A hotline is a point-to-point communications Data link in which a call is automatically directed to the preselected destination without any additional action by the user when the end instrument goes off-hook.[2] An example would be a phone that automatically connects to emergency services on picking up the receiver. Therefore, dedicated hotline phones do not need a rotary dial or keypad. A hotline can also be called an automatic signaling, ringdown, or off-hook service.

For crises and service

True hotlines cannot be used to originate calls other than to preselected destinations. However, in common or colloquial usage, a "hotline" often refers to a call center reachable by dialing a standard telephone number, or sometimes the phone numbers themselves.

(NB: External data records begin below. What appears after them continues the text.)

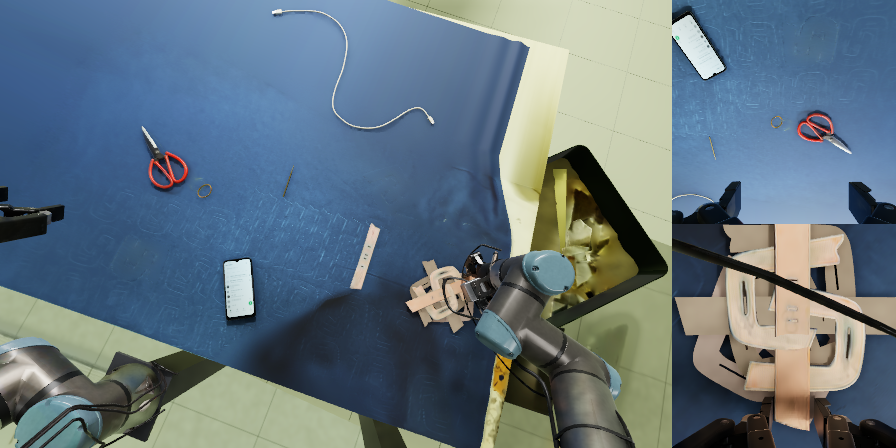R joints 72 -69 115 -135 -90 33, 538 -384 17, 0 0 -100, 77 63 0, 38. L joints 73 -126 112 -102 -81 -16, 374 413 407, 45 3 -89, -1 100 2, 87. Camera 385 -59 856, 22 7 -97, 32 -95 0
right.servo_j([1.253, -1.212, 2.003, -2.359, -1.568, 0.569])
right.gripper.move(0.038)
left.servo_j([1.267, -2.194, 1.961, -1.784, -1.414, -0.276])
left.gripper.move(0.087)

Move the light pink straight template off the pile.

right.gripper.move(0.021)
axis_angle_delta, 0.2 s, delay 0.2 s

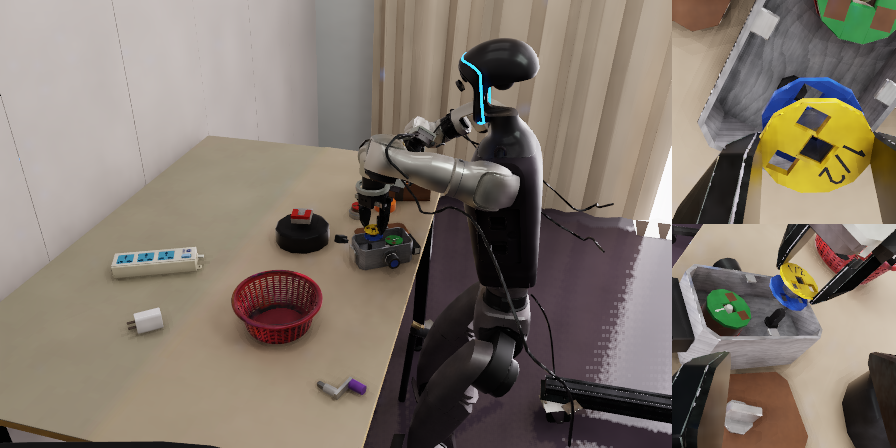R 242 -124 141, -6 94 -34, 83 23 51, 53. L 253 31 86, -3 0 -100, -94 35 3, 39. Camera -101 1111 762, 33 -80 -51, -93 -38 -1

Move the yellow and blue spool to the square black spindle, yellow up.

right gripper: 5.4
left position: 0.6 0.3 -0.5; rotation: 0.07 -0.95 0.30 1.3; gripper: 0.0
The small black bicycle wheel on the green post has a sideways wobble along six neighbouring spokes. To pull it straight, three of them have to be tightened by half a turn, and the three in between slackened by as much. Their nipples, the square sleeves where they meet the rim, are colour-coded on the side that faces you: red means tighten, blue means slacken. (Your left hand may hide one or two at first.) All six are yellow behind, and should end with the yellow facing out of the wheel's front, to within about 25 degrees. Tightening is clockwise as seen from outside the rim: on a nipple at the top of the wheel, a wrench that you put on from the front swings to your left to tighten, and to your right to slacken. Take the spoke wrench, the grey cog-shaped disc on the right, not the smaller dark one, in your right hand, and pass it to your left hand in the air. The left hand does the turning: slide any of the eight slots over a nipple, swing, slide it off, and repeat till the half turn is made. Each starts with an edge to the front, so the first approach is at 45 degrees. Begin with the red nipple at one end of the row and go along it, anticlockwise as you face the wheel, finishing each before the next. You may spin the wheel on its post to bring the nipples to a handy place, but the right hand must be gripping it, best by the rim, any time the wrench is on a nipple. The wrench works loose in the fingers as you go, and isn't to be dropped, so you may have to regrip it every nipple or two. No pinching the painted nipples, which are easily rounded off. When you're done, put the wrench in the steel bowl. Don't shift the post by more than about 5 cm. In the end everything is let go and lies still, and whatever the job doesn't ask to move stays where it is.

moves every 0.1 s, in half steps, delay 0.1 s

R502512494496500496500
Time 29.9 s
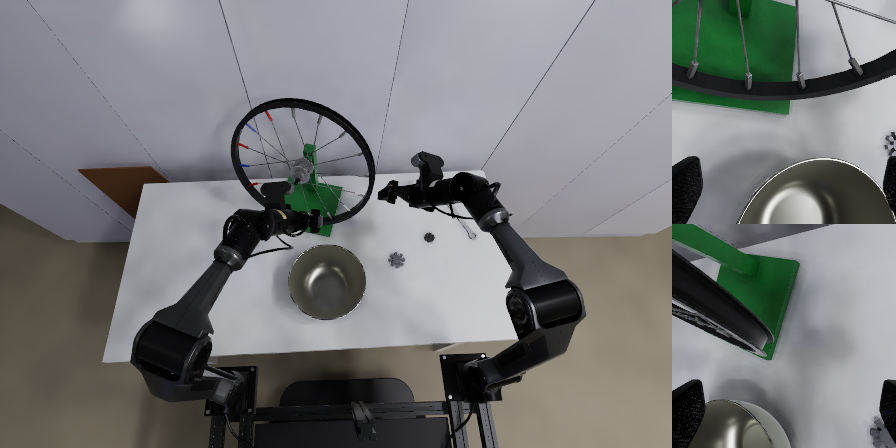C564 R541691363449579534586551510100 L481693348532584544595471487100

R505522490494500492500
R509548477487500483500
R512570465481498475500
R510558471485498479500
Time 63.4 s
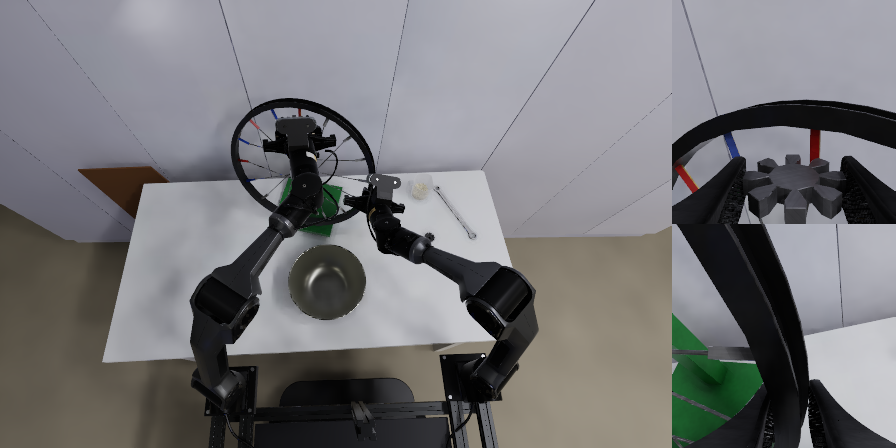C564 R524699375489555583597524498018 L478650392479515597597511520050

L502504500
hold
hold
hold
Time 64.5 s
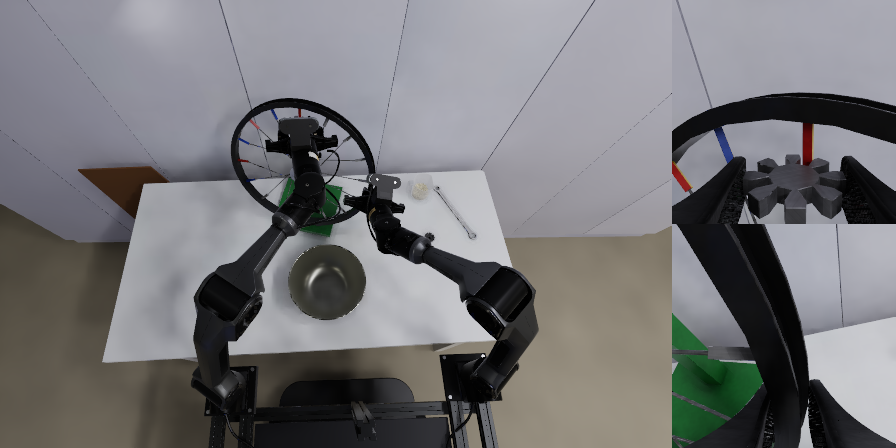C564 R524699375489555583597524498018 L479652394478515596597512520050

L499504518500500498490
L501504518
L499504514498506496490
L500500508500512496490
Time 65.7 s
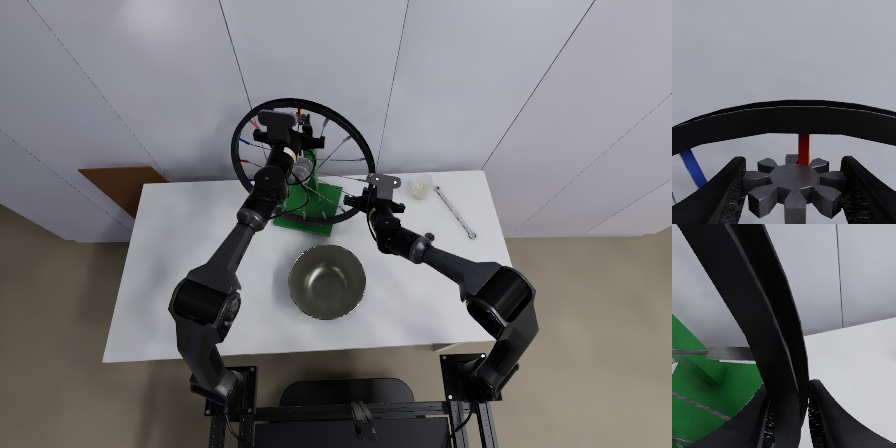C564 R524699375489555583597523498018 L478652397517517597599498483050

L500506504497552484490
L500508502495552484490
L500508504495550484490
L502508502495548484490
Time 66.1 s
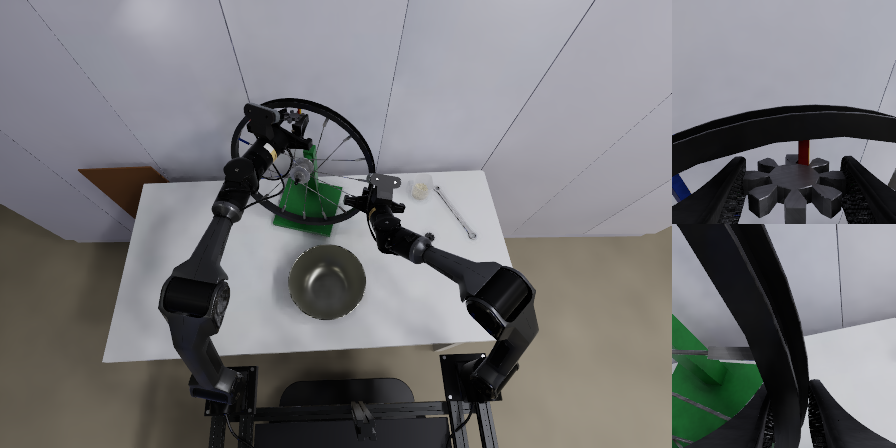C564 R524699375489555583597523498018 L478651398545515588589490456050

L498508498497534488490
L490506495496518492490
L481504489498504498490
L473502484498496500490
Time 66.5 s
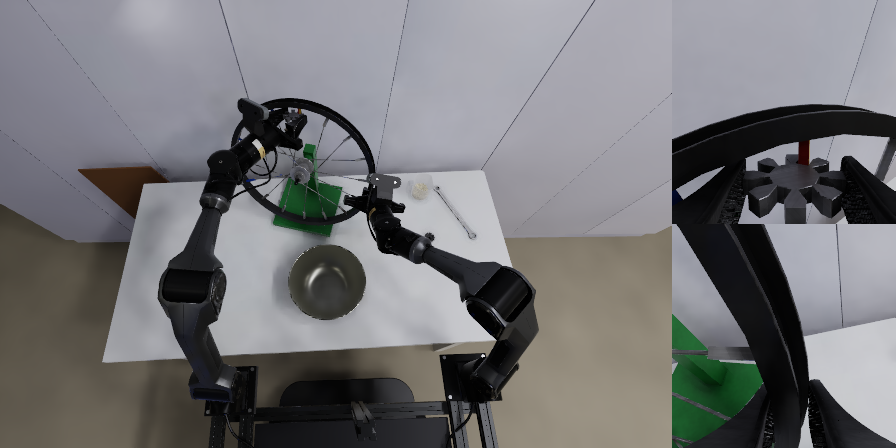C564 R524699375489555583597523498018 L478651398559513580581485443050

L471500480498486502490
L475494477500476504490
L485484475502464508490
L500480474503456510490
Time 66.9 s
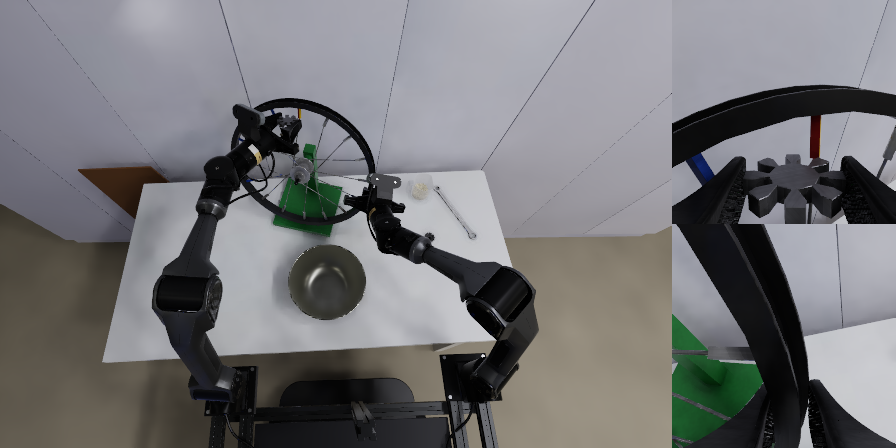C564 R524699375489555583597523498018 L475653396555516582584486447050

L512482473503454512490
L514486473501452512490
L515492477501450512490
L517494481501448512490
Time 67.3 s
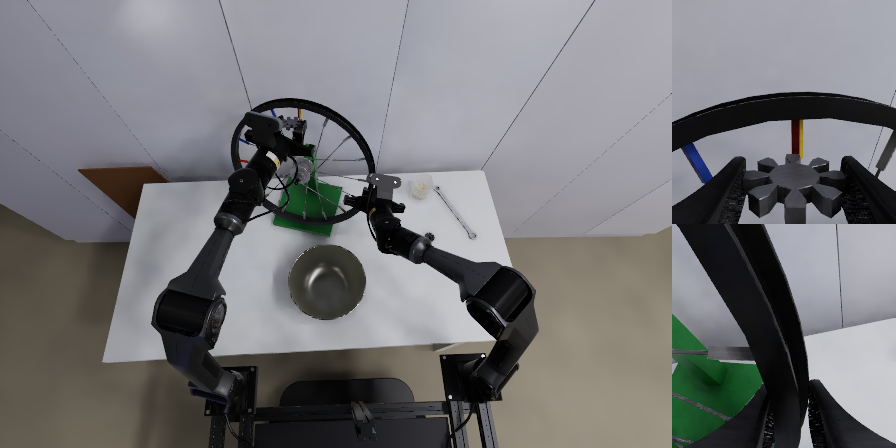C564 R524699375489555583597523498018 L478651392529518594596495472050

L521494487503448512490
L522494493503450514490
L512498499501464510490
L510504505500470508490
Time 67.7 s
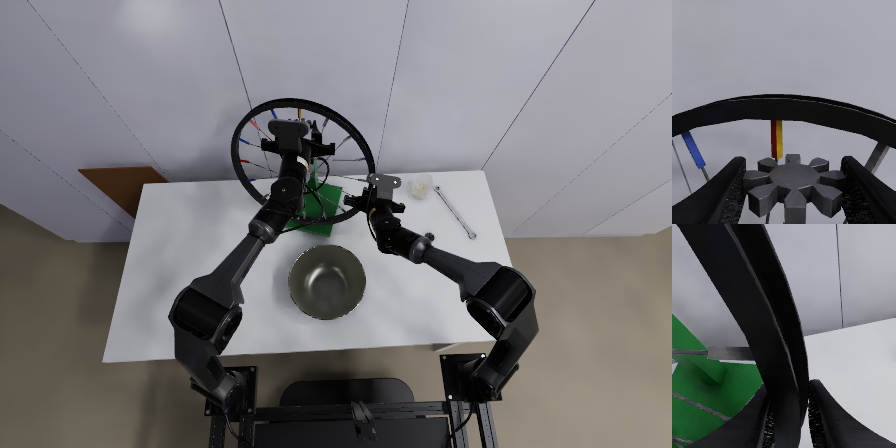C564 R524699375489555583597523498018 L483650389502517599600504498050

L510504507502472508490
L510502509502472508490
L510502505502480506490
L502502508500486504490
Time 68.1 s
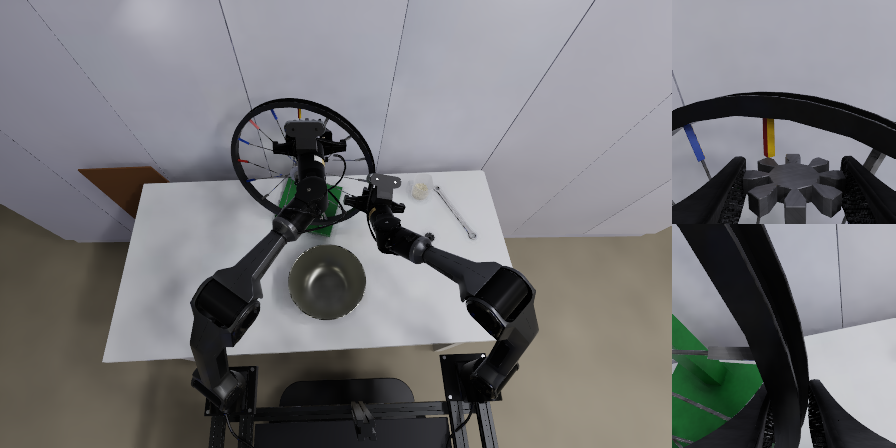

This is especially the case with 24-hour, noncommercial numbers, such as police tip hotlines or suicide crisis hotlines, which are manned around the clock and thereby give the appearance of real hotlines. Increasingly, however, the term is found being applied to any customer service telephone number.

Between states


The most famous hotline between states is the Moscow–Washington hotline, which is also known as the "red telephone", although telephones have never been used in this capacity. This direct communications link was established on June 20, 1963, in the wake of the Cuban Missile Crisis, and utilized teletypewriter technology, later replaced by telecopier and then by electronic mail.


Already during World War II—two decades before the hotline Washington–Moscow was established—there was a hotline between the Cabinet War Room bunker under No. 10 Downing Street and the White House in Washington. From 1943–1946, this link was made secure by using the very first voice encryption machine, called SIGSALY.


A hotline connection between Moscow and Beijing was used during the 1969 frontier confrontation between the two countries. The Chinese however refused the Russian peace attempts and ended the communications link. After a reconciliation between the former enemies, the hotline between China and Russia was revived in 1996.[3]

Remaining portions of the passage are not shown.